Su kullanımına getirilen yasakları Tekirdağ Namık Kemal Üniversitesi Ziraat Fakültesi Biyosistem Mühendisliği Arazi ve Su Kaynakları Ana Bilim Dalı Öğretim Üyesi Prof. Dr. Halim Orta’ya sorduk, “Bunlar yalnızca günü kurtaracak tedbirler” dedi.
TÜRKİYE’YE YAĞMAZ, YEŞİLİ KORUYAN BAŞKA BİR ÜLKEYE YAĞAR
Bu yasaklarla kuraklıkla mücadele edilemeyeceğini, beklenen yağışlar gerçekleşmezse birkaç günü kurtaracak tedbirler olduğunu belirten Orta, kuraklığın boyutlarının daha büyük olduğuna dikkat çekti: “Mesele bunun çok ötesinde. Sadece Tekirdağ’da su kullanan sanayi işletmeleri, 3 bin metreküp civarı su çekiyor. Tarımsal sulamada felaket bir durumdayız. Hâlâ büyük bir oranda yüzeysel sulama yöntemlerini kullanıyoruz ve su kayıplarımız çok fazla. Meriç Ergene Havzası’nda bir kuyu açma izni alamazsınız ama gidip kuyu açarsanız istediğiniz gibi su çekebilirsiniz. Buna müsaade edilir” dedi.
Dünya üzerine düşen su miktarının değişmediğini ancak zamanının ve mekanının değiştiğini anlatan Orta, “Örneğin Türkiye’ye yağmaz yeşili koruyan başka bir ülkeye yağar. Bunun yanı sıra yağışı beklediğimiz nisan, mayıs aylarında yağmaz da yağması gereken yağış miktarının hepsi yazın ortasında sağanaklar şeklinde yağar. 3 ayda düşmesi gereken yağış bir günde düşer. Bu da sel felaketlerine, kuraklığa, deniz seviyesinin yükselmesine yol açar” şeklinde konuştu.

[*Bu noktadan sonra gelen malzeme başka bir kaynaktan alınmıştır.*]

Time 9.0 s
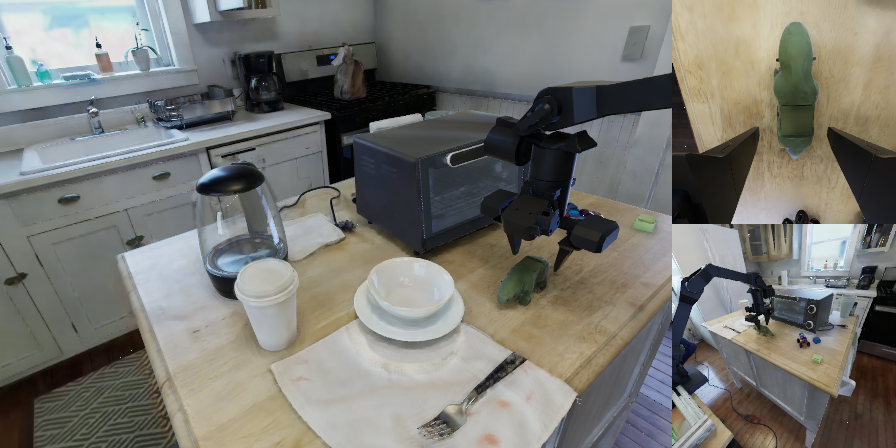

“SANAYİCİLER DOĞAL GAZI BIRAKTI, KÖMÜRE GEÇTİ”
2015’te gerçekleşen Paris iklim zirvesini hatırlatan Orta, “Paris iklim değişikliği zirvesinde, durum böyle devam ederse 2100’e kadar dünya sıcaklığı 4 ila 5 santigrat yükseleceğine dair uyarılar yapılmıştı. Bu neredeyse dünyanın sonu demek. Sonucunda bürokratlar bu miktarı 1 buçuk santigrat olarak sınırlama kotası koydular. Bu mutabakata en son Türkiye’de imza attı. Ancak 8 yıl geçmesine rağmen aldığımız gayriresmi bilgilere göre bu kotanın neredeyse yarısını kullandık” dedi.

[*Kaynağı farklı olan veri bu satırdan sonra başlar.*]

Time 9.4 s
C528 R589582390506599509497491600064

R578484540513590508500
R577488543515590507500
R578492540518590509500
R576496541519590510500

Bu oranın nasıl kullanıldığını sorduğumuzda ise Orta, “Öncelikle yeşili, ekosistemi koruyamıyoruz. İkinci olarak pandemi sonrasında ülkemizde de çok derin hissedilen ekonomik kriz yeşil mutabakatta olmazsa olmazlardan biri olan doğal gazın yerinde kömür kazanlarını görmemize sebep oldu. Sanayiciler doğal gaza oranla kömür daha ucuz olduğu için kömürü tercih etmeye başladılar. Kömür kullanırsanız, yeşili korumazsanız, konveksiyonel tarımdan vazgeçip onarıcı tarım dediğimiz tarım yöntemlerine geçemezseniz bu sıcaklık artışını kontrol edemezsiniz” ifadelerini kullandı.
“AKILCI, UZUN VADELİ UYGULAMALARA GEÇİLMELİ”

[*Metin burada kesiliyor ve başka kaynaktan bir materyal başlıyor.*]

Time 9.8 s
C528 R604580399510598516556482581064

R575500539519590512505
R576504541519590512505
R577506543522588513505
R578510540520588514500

Tüm bu sorunların karşısında kalıcı önlemleri ve neler yapılması gerektiğini anlatan Orta, “Akılcı, planlı ve uzun vadeli uygulamalara geçilmeli. Öncelikle su kaynaklarını, gölet ve barajları geliştirmemiz lazım. Yer altı suyunu hiç kullanmayalım demiyorum ama beslenmesinden fazla kullanmayarak zor günler için hatta ve hatta kendimizden sonraki nesiller için bir doğal varlık olarak saklamalıyız. Aynı zamanda baskılardan uzak, özerk bir yapısı olan, liyakatli insanların çalıştığı milli kuraklık merkezi kurulmalıdır” diyerek çözüm önerilerinde bulundu.